Os atrasados de até 60 salários mínimos são pagos por RPV, com prazo de até 60 dias para quitação. Quando o valor ultrapassa esse limite, a dívida se torna um precatório, pago apenas uma vez por ano, conforme o calendário estabelecido após o fim do processo e a ordem judicial.
Na consulta processual, a sigla RPV indica requisição de pequeno valor, enquanto PRC identifica precatório.
Valores liberados por região
Além dos R$ 1,4 bilhão destinados a causas previdenciárias, o CJF liberou R$ 1,8 bilhão no total para quitar 149,1 mil pessoas que venceram ações contra o governo em 119,7 mil processos, incluindo servidores públicos.

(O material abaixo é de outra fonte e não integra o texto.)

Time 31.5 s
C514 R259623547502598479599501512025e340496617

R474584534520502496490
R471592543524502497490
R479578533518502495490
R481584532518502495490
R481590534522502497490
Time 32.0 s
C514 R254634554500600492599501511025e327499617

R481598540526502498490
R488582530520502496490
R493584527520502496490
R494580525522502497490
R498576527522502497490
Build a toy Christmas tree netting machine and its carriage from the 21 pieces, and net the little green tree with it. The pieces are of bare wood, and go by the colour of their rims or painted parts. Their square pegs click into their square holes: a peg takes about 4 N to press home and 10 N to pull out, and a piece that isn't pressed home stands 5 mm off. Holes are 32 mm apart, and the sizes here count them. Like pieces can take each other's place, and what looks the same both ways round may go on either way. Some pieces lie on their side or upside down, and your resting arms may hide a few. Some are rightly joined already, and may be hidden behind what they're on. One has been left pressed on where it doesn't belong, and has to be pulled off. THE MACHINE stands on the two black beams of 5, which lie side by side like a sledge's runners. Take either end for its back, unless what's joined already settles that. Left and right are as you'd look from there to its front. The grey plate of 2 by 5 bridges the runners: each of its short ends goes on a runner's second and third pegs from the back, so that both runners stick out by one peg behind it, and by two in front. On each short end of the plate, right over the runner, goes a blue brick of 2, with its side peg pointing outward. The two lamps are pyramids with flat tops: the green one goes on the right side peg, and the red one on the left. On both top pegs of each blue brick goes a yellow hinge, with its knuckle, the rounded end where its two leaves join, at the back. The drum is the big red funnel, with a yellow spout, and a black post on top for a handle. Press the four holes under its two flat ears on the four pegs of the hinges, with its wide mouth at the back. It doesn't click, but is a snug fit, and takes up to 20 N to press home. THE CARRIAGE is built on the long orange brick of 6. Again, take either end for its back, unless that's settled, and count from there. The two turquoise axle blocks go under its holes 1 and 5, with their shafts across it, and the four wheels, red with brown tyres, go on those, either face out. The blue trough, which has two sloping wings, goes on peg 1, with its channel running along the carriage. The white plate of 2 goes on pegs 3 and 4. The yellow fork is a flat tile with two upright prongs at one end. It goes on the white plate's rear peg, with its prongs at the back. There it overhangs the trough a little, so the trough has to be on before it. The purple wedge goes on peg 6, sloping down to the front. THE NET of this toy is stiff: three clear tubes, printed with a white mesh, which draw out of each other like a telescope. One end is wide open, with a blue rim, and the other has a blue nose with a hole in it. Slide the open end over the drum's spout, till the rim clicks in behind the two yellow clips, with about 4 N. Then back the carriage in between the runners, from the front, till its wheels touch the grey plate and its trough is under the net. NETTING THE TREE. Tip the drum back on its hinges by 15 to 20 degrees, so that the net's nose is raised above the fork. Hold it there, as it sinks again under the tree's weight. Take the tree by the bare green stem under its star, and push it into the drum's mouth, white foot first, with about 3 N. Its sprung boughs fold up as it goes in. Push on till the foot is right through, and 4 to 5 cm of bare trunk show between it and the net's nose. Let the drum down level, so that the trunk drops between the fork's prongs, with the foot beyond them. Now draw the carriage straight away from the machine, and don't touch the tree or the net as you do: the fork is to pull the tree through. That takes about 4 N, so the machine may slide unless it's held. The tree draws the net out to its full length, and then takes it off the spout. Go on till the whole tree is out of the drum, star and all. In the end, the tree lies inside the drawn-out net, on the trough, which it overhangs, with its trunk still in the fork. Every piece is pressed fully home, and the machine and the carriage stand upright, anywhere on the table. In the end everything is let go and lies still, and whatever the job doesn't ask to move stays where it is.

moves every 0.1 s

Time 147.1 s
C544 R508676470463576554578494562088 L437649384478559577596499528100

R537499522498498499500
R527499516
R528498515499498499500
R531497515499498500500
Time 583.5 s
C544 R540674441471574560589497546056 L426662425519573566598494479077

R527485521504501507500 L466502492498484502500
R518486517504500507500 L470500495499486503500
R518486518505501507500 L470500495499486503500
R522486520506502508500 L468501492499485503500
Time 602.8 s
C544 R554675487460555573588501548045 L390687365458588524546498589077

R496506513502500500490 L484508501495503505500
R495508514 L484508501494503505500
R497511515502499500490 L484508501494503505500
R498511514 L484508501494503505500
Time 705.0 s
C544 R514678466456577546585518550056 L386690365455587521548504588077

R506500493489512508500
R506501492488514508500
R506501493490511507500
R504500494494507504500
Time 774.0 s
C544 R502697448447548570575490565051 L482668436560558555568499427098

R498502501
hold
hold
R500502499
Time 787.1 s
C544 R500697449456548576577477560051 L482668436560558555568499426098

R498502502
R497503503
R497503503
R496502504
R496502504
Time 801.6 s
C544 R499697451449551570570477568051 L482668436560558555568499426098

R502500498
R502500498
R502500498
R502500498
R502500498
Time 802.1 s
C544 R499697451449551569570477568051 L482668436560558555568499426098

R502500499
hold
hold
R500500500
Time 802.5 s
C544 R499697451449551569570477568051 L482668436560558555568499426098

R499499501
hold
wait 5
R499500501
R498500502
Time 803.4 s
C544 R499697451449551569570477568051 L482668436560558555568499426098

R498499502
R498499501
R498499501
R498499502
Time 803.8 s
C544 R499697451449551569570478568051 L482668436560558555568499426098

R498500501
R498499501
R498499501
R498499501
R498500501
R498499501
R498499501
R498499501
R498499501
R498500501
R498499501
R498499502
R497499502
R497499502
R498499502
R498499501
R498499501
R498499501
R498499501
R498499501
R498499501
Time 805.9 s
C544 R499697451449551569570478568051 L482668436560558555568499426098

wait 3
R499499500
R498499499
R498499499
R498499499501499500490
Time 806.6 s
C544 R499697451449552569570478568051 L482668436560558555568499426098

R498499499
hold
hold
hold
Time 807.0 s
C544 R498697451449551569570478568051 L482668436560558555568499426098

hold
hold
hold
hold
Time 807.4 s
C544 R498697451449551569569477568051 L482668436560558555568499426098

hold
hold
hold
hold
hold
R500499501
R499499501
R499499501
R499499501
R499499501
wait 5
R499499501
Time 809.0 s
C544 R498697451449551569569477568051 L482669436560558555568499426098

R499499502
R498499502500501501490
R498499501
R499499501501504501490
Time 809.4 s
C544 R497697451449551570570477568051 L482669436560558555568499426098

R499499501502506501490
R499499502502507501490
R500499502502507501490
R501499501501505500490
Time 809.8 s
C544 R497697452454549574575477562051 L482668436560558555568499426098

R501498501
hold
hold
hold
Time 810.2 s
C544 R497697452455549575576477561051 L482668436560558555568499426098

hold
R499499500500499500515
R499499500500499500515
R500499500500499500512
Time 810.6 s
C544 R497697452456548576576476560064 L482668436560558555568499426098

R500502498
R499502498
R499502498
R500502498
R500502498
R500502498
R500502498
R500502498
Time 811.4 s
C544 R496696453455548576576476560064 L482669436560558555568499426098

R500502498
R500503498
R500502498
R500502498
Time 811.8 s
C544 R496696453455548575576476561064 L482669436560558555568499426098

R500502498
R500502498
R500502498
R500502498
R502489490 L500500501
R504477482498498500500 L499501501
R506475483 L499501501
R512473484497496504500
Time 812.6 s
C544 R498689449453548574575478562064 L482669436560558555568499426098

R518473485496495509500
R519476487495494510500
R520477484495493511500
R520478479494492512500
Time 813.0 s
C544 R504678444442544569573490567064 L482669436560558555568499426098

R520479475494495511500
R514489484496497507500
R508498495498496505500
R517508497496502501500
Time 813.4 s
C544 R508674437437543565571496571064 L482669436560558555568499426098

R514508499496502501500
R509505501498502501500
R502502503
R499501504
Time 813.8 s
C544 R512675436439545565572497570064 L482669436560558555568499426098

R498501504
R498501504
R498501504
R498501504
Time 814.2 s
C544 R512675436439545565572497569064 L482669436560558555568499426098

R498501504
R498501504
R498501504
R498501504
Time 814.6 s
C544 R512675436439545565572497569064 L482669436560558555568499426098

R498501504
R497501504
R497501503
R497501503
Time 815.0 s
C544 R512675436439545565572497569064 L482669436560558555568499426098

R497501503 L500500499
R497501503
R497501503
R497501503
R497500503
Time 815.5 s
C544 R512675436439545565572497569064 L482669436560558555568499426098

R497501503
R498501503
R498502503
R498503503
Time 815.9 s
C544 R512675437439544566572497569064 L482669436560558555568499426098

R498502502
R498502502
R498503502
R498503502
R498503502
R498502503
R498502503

Confira os valores para ações previdenciárias e assistenciais em cada região:
- TRF da 1ª Região (DF e estados do Norte, Nordeste e Centro-Oeste)
R$ 380,6 milhões para 19.826 beneficiários em 17.033 processos.
- TRF da 2ª Região (RJ e ES)
R$ 85,8 milhões para 5.289 beneficiários em 3.860 processos.
- TRF da 3ª Região (SP e MS)
R$ 127,8 milhões para 5.223 beneficiários em 4.026 processos.
- TRF da 4ª Região (RS, PR e SC)
R$ 437,4 milhões para 29.999 beneficiários em 21.996 processos.
- TRF da 5ª Região (PE, CE, AL, SE, RN e PB)
R$ 193,4 milhões para 15.871 beneficiários em 9.465 processos.
- TRF da 6ª Região (MG)
R$ 169,2 milhões para 10.796 beneficiários em 8.924 processos.
Os pagamentos são feitos em lotes mensais, conforme o mês em que a ordem judicial é emitida.